Taller introductorio

Participantes
Rudolf Lutz, Pfr. Niklaus Peter

Reflexión

Orador
Helen Schüngel­ Straumann

Grabación y edición

Fecha de grabación
19.03.2021

Lugar de grabación
St. Gallen (Suiza) // Olma-Halle 2.0

Ingenieros de sonido
Stefan Ritzenthaler

Dirección de grabación
Meinrad Keel

Gestión de producción
Johannes Widmer

Producción
GALLUS MEDIA AG, Suiza

Productora ejecutiva
Fundación J.S. Bach, St. Gallen (Suiza)

Sobre la obra

Libretista

Primera interpretación
16 de junio de 1715, Weimar

Texto
Salomo Franck (movimientos 1–5)
Ludwig Helmbold (movimiento 6)

Texto de la obra y comentarios teológico-musicales

1. Arie — Sopran

O heilges Geist­ und Wasserbad,
das Gottes Reich uns einverleibet
und uns ins Buch des Lebens schreibet! O Flut, die alle Missetat
durch ihre Wunderkraft ertränket
und uns das neue Leben schenket!
O heilges Geist­ und Wasserbad!

2. Rezitativ — Bass

Die sündige Geburt verdammter Adamserben
gebieret Gottes Zorn, den Tod und das Verderben.
Denn was vom Fleisch geboren ist,
ist nichts als Fleisch, von Sünden angestecket,
vergiftet und beflecket.
Wie selig ist ein Christ!
Er wird im Geist- und Wasserbade
ein Kind der Seligkeit und Gnade.
Er ziehet Christum an
und seiner Unschuld weiße Seide,
er wird mit Christi Blut, der Ehren Purpurkleide,
im Taufbad angetan.

3. Arie — Alt

Jesu, der aus großer Liebe
in der Taufe mir verschriebe Leben,
Heil und Seligkeit,
hilf, daß ich mich dessen freue
und den Gnadenbund erneue
in der ganzen Lebenszeit.

4. Rezitativ — Bass

Ich habe ja, mein Seelenbräutigam,
da du mich neu geboren,
dir ewig treu zu sein geschworen,
hochheilges Gotteslamm;
doch hab ich, ach! den Taufbund oft gebrochen
und nicht erfüllt, was ich versprochen,
erbarme, Jesu, dich
aus Gnaden über mich!
Vergib mir die begangne Sünde,
du weißt, mein Gott, wie schmerzlich ich empfinde
der alten Schlangen Stich;
das Sündengift verderbt mir Leib und Seele,
hilf, daß ich gläubig dich erwähle,
blutrotes Schlangenbild,
das an dem Kreuz erhöhet,
das alle Schmerzen stillt
und mich erquickt, wenn alle Kraft vergehet.

5. Arie — Tenor

Jesu, meines Todes Tod,
laß in meinem Leben
und in meiner letzten Not
mir für Augen schweben,
daß du mein Heilschlänglein seist
vor das Gift der Sünde!
Heile, Jesu, Seel und Geist,
daß ich Leben finde!

6. Choral

Sein Wort, sein Tauf, sein Nachtmahl
dient wider allen Unfall,
der heilge Geist im Glauben
lehrt uns darauf vertrauen.

Reflexión

La serpiente del paraíso

Estimados oyentes

En el texto cantado de Bach hay una serpiente que intenta seducir a la gente en el jardín (el paraíso). Por tanto, es un actor negativo en la llamada historia del paraíso; es un animal, pero puede hablar y se le describe como «sabio». Sin embargo, esto se traduciría mejor como «astucia» que «todas las bestias del campo que YHWH-Dios había creado». No se utiliza una expresión positiva como «sabiduría/astucia», por lo que ya se puede adivinar que no está tramando nada bueno.
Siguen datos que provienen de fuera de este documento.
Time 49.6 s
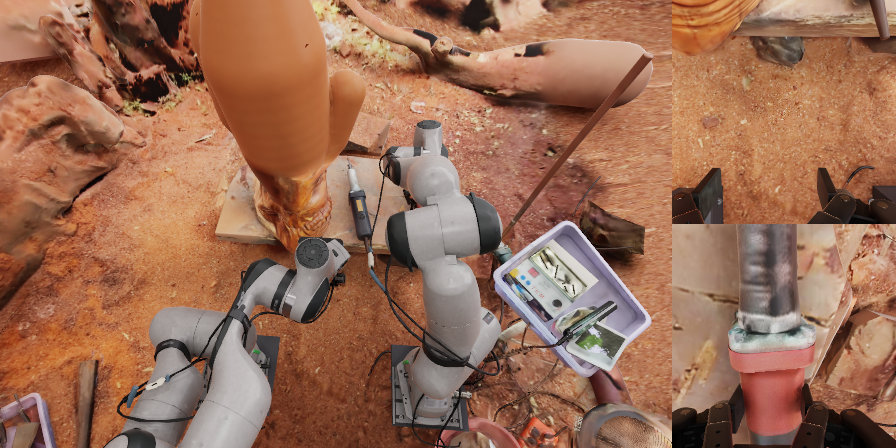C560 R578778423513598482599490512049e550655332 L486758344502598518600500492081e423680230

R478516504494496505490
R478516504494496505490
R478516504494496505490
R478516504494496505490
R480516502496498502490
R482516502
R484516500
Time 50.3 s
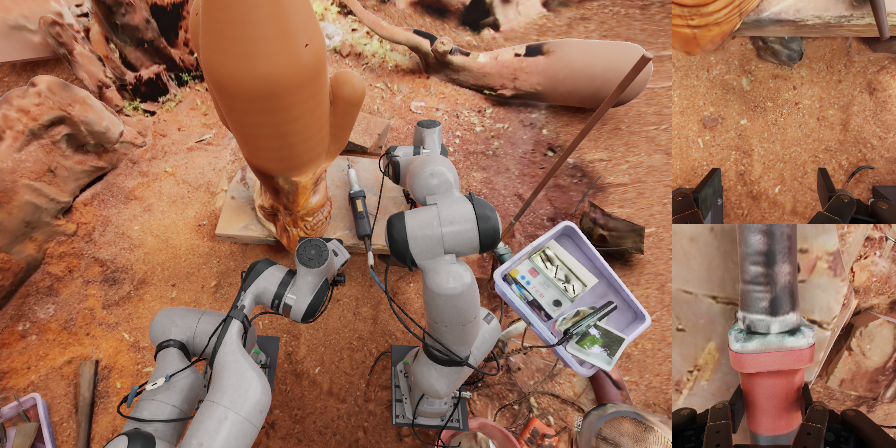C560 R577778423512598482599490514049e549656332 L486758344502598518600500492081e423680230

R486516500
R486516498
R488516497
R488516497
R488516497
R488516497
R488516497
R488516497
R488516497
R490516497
El texto con la conversación entre la serpiente y la mujer es una pieza separada en el Génesis 3 y tiene sus raíces en las tradiciones de Oriente Próximo. Allí, hay numerosos relatos de la creación que giran siempre en torno a la creación de los seres humanos por los dioses hasta su destrucción en un gran diluvio. Numerosos mitos de este tipo son siglos más antiguos que el relato de la Biblia. Todos tienen el mismo arco de tensión desde una buena creación por parte de los dioses y luego, a causa de las transgresiones humanas, a un gran diluvio que vuelve a destruir a todos los humanos excepto a uno que se salva.

En nuestra historia, la mujer es abordada por la serpiente, quiere ser sabia, se promete que del fruto del árbol del conocimiento del bien y del mal.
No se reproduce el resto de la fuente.